Orbital Distance (a=AUs) | Orbital Period (P=years) | Orbital Eccentricity (e) | Orbital Inclination (i=degrees) | Mass (Solar) | Diameter (Solar) | Density (Earths) | Surface Gravity (Earths) | Metallicity (Solar) | |
AB Mass Center | 0.0 | ... | ... | ... | ... | ... | ... | ... | ... |
---|---|---|---|---|---|---|---|---|---|
Struve 2398 A | 23.8 | 408 | 0.53 | 66.0 | 0.34-0.35 | 0.34 | ... | ... | 0.45-0.49 |
Inner H.Z. Edge A | 0.123 | 0.073 | 0 | 66.0 | ... | ... | ... | ... | ... |
Outer H.Z. Edge A | 0.240 | 0.199 | 0 | 66.0 | ... | ... | ... | ... | ... |
Struve 2398 B | 32.0 | 408 | 0.53 | 66.0 | 0.26-0.27 | 0.27 | ... | ... | 0.42-0.45 |
Inner H.Z. Edge B | 0.091 | 0.054 | 0 | 66.0 | ... | ... | ... | ... | ... |
Outer H.Z. Edge B | 0.146 | 0.054 | 0 | 66.0 | ... | ... | ... | ... | ... |
NOTE: This animation attempts to relate the possible orbits of Struve 2398 AB (and their tiny habitable zones) to their common center of mass. To enlarge the display, the orbits have been arbitrarily rotated by 45 degrees.

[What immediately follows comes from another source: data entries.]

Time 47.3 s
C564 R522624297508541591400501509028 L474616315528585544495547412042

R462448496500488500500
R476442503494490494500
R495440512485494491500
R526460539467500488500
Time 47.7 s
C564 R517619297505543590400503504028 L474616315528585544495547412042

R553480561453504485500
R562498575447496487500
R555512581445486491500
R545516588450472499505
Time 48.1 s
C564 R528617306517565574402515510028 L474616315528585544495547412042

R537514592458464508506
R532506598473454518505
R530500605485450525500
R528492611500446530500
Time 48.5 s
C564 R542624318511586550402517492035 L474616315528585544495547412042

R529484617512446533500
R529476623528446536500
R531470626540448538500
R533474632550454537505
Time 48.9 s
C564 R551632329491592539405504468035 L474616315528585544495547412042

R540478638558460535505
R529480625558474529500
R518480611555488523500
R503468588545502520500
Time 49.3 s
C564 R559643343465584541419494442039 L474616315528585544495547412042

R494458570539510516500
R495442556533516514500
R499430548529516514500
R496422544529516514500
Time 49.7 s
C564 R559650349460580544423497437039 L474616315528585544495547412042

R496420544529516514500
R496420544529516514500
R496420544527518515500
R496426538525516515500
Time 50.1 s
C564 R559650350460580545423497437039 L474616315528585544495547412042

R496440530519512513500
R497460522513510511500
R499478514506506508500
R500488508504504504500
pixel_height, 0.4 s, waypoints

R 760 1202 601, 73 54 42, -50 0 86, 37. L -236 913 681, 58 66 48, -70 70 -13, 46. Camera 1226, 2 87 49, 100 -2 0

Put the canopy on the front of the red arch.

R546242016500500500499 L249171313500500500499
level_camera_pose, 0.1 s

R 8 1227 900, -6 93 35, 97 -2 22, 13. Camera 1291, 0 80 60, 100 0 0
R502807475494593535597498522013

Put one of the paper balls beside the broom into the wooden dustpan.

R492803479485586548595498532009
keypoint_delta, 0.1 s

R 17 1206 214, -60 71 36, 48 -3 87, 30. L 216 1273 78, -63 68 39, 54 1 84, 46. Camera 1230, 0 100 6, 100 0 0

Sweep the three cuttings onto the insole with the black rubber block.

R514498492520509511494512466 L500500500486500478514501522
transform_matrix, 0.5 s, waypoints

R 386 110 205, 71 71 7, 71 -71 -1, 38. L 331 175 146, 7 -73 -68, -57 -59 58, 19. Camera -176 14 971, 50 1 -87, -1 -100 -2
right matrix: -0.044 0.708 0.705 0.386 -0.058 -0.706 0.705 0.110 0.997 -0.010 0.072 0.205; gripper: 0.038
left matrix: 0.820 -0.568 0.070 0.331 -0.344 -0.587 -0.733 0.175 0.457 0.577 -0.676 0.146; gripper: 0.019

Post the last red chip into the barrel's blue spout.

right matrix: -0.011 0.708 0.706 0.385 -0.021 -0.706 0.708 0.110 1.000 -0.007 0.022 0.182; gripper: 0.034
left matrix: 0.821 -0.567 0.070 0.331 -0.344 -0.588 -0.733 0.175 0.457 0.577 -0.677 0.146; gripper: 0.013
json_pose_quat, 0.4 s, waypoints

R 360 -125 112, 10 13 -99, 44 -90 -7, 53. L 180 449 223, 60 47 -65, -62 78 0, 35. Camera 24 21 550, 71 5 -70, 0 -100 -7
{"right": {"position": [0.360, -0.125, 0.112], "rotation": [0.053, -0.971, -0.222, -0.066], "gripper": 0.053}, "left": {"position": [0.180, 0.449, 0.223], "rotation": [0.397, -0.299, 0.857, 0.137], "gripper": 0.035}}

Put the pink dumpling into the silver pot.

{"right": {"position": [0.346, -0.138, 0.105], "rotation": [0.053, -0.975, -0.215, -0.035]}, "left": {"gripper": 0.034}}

Although the initial display shows the system's actual orbital tilt (at an inclination of 66.0°) from the visual perspective of an observer on Earth, the orbital inclination of any planet that may be discovered someday around either star would likely be different from those of the habitable zone orbits depicted here.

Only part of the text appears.